The aim of this report was to describe a newly designed tunnel technique (A New Tunnel Technique) using acellular dermal matrix (ADM) allograft for soft tissue augmentation prior to mono-cortical block graft. Two cases with vertical and horizontal ridge deficiency in the mandibular anterior area were indicated for mono-cortical block grafting before implant placement. Soft tissue evaluation and measurements showed thin tissue covering the defect area composed mainly of nonkeratinized alveolar mucosa measuring 1 to 2 mm in most of the sites. Soft tissue augmentation was done first using a new tunnel technique with ADM allograft. After 2 months of healing, mono-cortical block graft was harvested from the mandibular symphysis area and fixed to the recipient site. Soft tissue measurements were made before soft tissue graft and immediately before block graft. Healing was evaluated at 2, 4, 12, and 24 weeks post-block grafting surgery to evaluate healing. In both cases, there was generalized 1- to 2-mm increase in soft tissue thickness covering the defect areas following allograft. Both cases had healed uneventfully with no soft tissue complications following block grafting procedure to the time of implant placement. The new tunnel technique for soft tissue augmentation using acellular dermal matrix allograft seems to be a valid approach in soft tissue preparation prior to mono-cortical block grafting. Further research is needed to evaluate if this procedure will help to prevent soft tissue complications associated with block grafting.

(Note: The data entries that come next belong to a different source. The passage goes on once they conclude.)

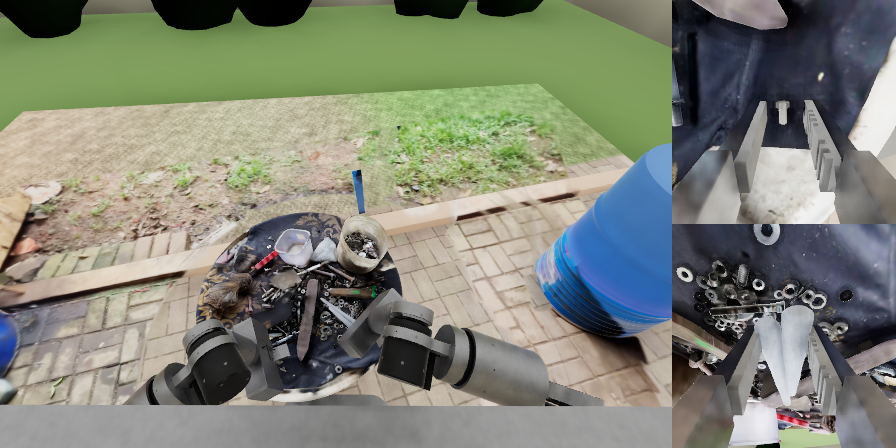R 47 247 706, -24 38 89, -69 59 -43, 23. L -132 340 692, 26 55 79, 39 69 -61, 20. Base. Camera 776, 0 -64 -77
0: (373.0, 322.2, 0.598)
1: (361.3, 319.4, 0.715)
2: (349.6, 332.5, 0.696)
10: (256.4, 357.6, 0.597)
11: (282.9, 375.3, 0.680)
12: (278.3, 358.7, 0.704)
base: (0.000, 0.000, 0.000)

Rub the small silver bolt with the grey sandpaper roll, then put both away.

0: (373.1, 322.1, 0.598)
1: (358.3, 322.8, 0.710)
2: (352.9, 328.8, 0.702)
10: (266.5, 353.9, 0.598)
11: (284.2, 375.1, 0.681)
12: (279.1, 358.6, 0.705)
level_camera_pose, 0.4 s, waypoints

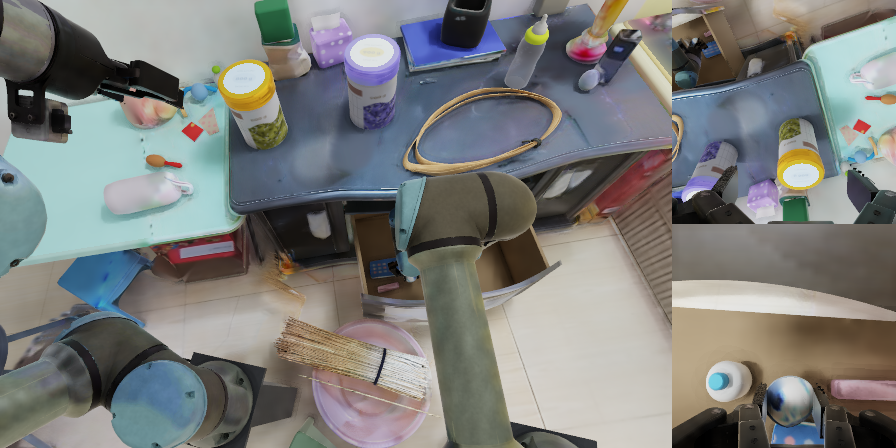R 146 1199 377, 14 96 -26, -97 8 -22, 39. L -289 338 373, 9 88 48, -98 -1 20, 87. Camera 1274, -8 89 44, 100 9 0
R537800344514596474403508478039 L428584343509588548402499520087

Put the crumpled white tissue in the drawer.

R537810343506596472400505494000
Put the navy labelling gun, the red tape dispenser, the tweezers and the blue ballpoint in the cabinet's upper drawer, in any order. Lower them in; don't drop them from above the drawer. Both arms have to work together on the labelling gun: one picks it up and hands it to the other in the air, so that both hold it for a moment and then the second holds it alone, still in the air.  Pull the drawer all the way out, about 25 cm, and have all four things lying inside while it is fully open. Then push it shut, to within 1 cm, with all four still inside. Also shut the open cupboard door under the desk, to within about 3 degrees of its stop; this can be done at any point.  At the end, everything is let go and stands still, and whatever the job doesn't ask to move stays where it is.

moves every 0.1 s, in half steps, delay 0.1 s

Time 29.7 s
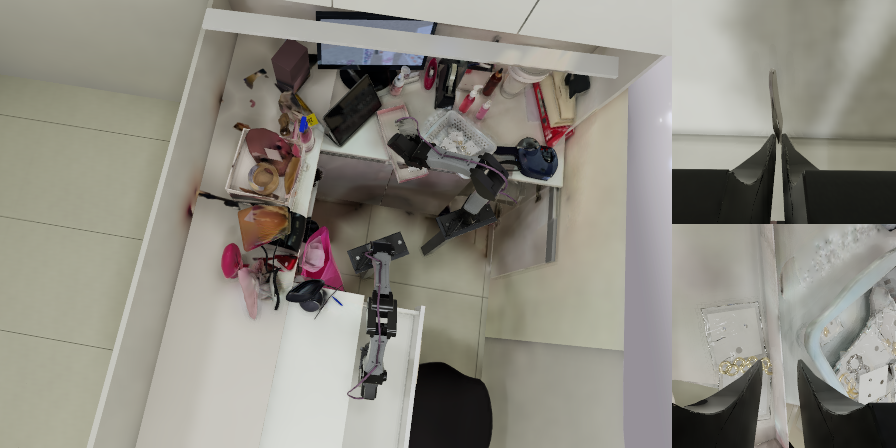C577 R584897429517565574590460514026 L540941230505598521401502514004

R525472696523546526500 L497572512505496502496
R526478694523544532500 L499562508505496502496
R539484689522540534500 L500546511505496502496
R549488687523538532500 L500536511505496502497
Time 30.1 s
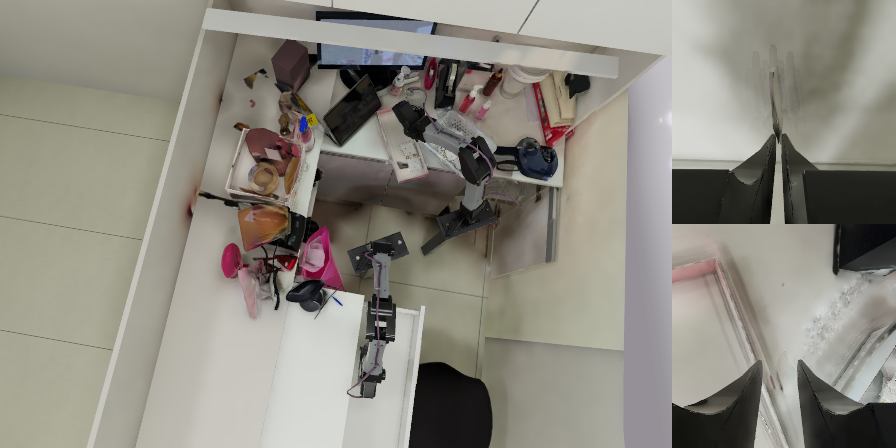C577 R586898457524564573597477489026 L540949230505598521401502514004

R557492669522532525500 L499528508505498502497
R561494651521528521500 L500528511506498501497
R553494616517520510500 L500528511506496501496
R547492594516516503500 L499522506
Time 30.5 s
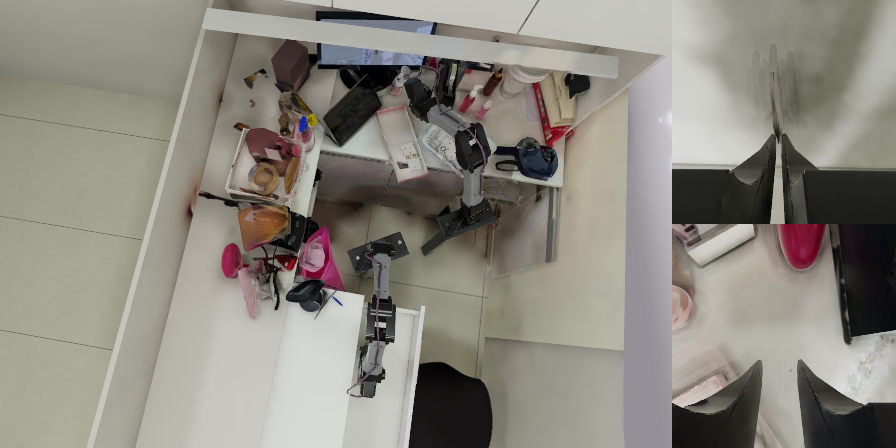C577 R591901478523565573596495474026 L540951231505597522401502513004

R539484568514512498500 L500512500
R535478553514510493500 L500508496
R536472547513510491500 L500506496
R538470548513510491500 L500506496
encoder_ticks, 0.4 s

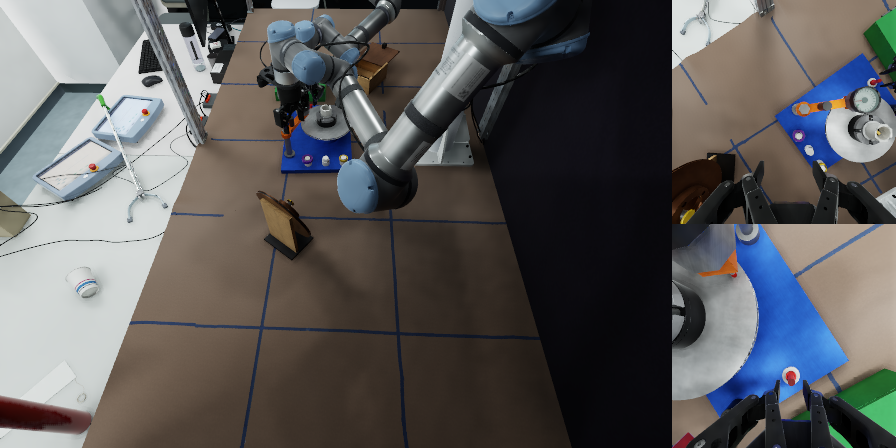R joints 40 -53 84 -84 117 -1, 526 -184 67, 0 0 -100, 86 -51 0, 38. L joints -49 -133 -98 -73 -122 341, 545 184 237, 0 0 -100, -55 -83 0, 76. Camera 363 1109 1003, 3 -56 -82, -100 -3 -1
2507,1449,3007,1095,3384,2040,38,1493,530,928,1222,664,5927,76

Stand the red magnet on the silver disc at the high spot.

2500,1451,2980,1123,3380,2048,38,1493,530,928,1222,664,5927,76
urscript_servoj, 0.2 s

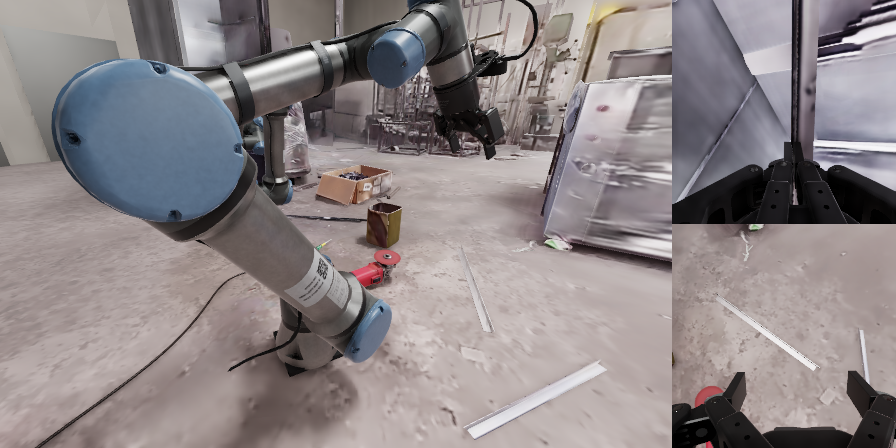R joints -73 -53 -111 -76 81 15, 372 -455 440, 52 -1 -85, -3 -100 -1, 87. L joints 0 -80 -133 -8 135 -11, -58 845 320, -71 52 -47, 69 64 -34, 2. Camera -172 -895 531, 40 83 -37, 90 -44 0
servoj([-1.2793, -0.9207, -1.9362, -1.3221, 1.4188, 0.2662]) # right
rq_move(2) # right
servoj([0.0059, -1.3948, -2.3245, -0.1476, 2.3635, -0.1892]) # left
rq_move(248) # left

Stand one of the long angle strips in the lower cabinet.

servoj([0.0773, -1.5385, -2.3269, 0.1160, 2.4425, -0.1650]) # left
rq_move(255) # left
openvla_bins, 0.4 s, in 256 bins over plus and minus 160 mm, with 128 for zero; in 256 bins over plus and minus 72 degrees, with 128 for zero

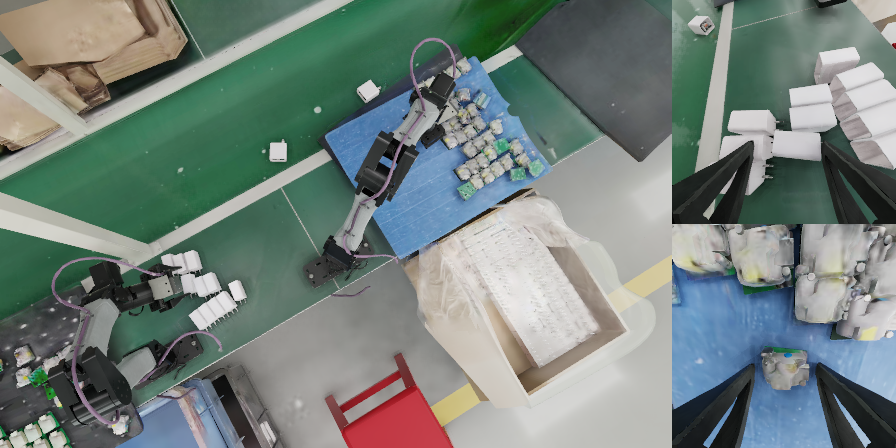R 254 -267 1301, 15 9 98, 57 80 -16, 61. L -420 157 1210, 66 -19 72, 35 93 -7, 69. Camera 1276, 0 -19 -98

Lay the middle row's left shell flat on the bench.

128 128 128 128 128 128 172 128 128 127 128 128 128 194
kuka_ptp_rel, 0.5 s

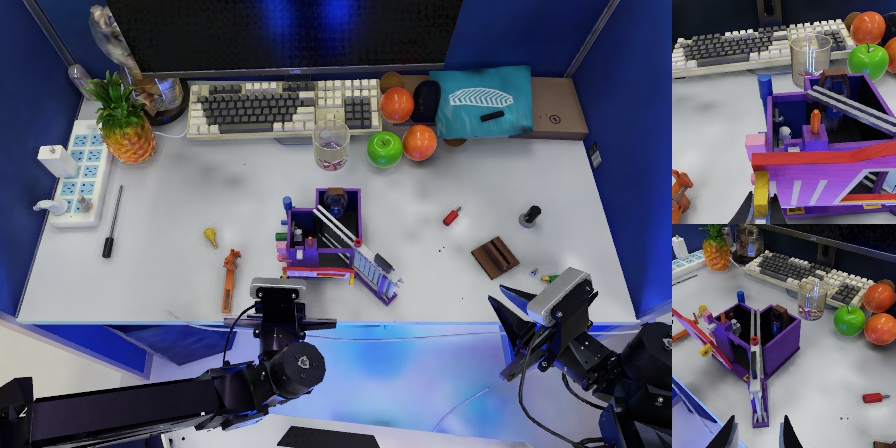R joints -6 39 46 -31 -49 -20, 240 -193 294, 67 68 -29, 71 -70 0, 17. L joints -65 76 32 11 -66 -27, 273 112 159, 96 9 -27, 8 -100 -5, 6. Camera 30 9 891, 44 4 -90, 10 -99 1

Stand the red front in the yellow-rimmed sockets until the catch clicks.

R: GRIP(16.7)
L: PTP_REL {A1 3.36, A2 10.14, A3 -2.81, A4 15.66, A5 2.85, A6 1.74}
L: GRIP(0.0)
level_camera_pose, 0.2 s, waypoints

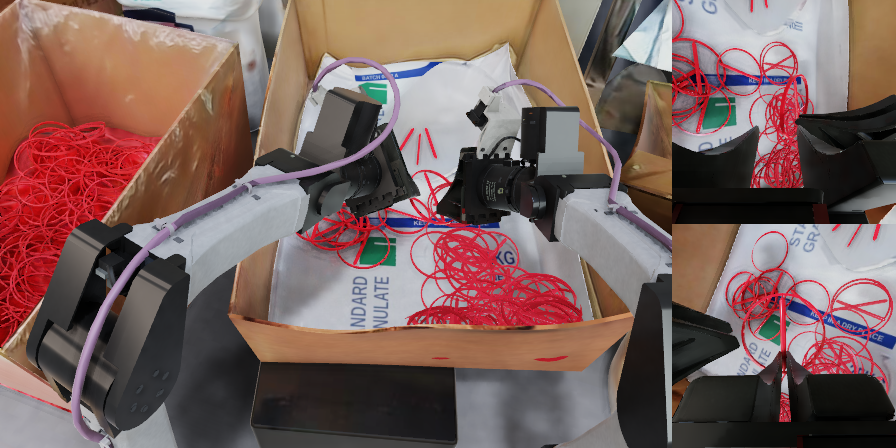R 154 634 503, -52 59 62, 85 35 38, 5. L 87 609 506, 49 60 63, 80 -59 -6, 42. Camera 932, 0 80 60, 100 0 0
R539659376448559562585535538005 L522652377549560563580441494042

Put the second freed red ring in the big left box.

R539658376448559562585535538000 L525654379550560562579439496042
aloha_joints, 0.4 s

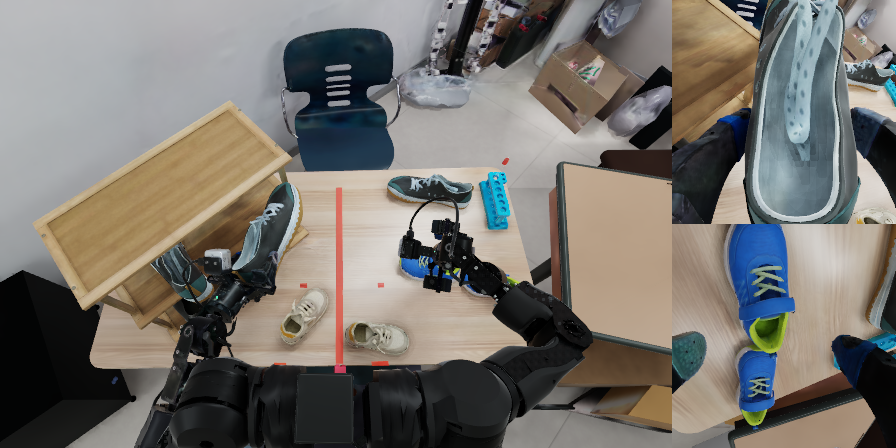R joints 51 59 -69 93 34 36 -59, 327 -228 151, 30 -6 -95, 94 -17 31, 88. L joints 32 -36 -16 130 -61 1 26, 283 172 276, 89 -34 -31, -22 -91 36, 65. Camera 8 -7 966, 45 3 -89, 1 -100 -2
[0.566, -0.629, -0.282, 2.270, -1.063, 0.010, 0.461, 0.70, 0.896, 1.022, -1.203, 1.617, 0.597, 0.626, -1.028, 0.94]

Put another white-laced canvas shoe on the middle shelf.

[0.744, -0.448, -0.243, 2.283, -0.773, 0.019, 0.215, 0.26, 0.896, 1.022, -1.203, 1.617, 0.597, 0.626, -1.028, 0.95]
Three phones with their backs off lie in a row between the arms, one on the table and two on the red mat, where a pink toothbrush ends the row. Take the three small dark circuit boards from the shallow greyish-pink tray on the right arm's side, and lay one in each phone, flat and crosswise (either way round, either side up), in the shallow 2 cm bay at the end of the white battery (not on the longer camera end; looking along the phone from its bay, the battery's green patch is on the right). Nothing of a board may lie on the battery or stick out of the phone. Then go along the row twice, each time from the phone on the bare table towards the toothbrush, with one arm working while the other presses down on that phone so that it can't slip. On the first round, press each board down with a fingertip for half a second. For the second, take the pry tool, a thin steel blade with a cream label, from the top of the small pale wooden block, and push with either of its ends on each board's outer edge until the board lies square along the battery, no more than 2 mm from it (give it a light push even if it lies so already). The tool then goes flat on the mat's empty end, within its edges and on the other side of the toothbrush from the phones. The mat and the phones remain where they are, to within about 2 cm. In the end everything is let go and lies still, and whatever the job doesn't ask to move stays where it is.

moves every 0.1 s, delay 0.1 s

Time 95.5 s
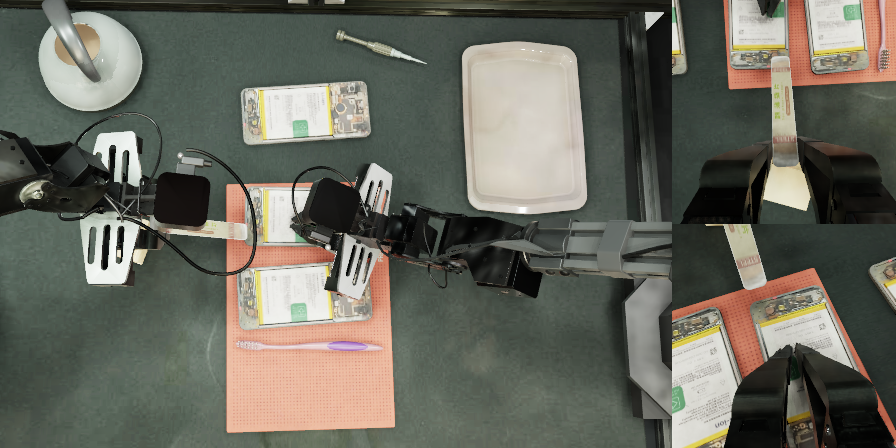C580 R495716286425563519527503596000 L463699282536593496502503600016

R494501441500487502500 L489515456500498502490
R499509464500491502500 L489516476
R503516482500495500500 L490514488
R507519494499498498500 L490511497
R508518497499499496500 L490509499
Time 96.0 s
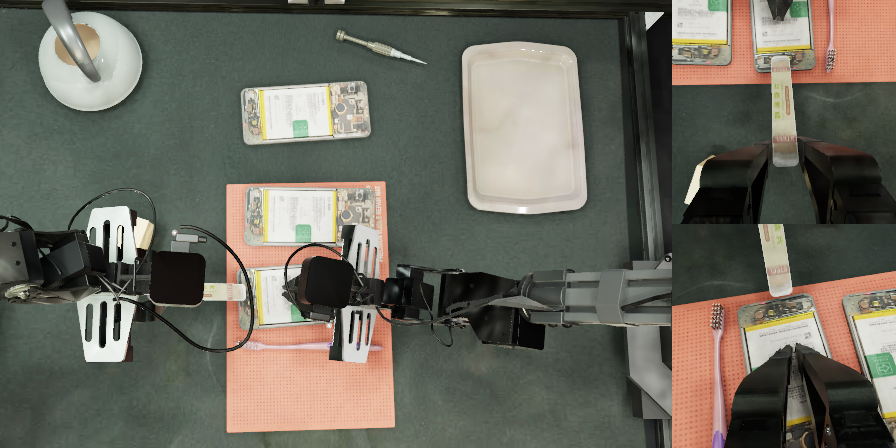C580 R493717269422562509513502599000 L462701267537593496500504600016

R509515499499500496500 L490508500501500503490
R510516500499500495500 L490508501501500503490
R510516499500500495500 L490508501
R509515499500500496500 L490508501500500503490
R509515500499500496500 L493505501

The ideal placement and restoration of dental implants is dependent on the presence of adequate bone volume and quality at the edentulous site. Alveolar bone loss can result from tooth extraction, infection, trauma, and pathology and can prevent implant placement in favorable positions and angulations.1 The morphology of a bony defect is an important factor in the selection of a method for ridge augmentation.2
Alveolar ridge defects can be classified according to Seibert and Cohen as horizontal, vertical, or a combination of vertical and horizontal bone loss.3 Horizontal bone loss is the most amenable to augmentation, while a combination of horizontal and vertical bone loss offers the lowest predictability for surgical correction.1
While many materials have been proposed and studied with these techniques including allografts,14,–16 xenografts,17,18 and alloplasts,19,20 the use of autogenous bone grafts represents the gold standard for bone augmentation procedures.21,–27
Autogenous bone graft can be harvested from extra-oral6,28,–30 or intra-oral2,7,–9,21,23,27,31,–35 donor sites. Several studies have confirmed that intraorally harvested intramembraneous bone grafts, when compared with extraorally harvested endochondral bone grafts, may have minimal resorption,7,8,36,–38 enhanced revascularization,8 and better incorporation at the recipient site.36 Other advantages include proximity to the recipient site, and therefore reduced morbidity; no hospitalization; convenient surgical access; and no cutaneous scar formation.39,40
Autogenous bone grafts have been used in block and particulate forms. Block grafts when compared with particulate bone marrow, have been associated with lower osteogenic activity41 and slower revascularization.24,42,43 Block type grafts may be harvested from the mandibular symphysis, body, or ramus area.8 Larger bone volume could be harvested from the symphysis compared with other intraoral sites. The block should be contoured to better adapt to the recipient site and fixed to the recipient site using 2 fixation screws ranging from 1 to 1.5 mm in diameter.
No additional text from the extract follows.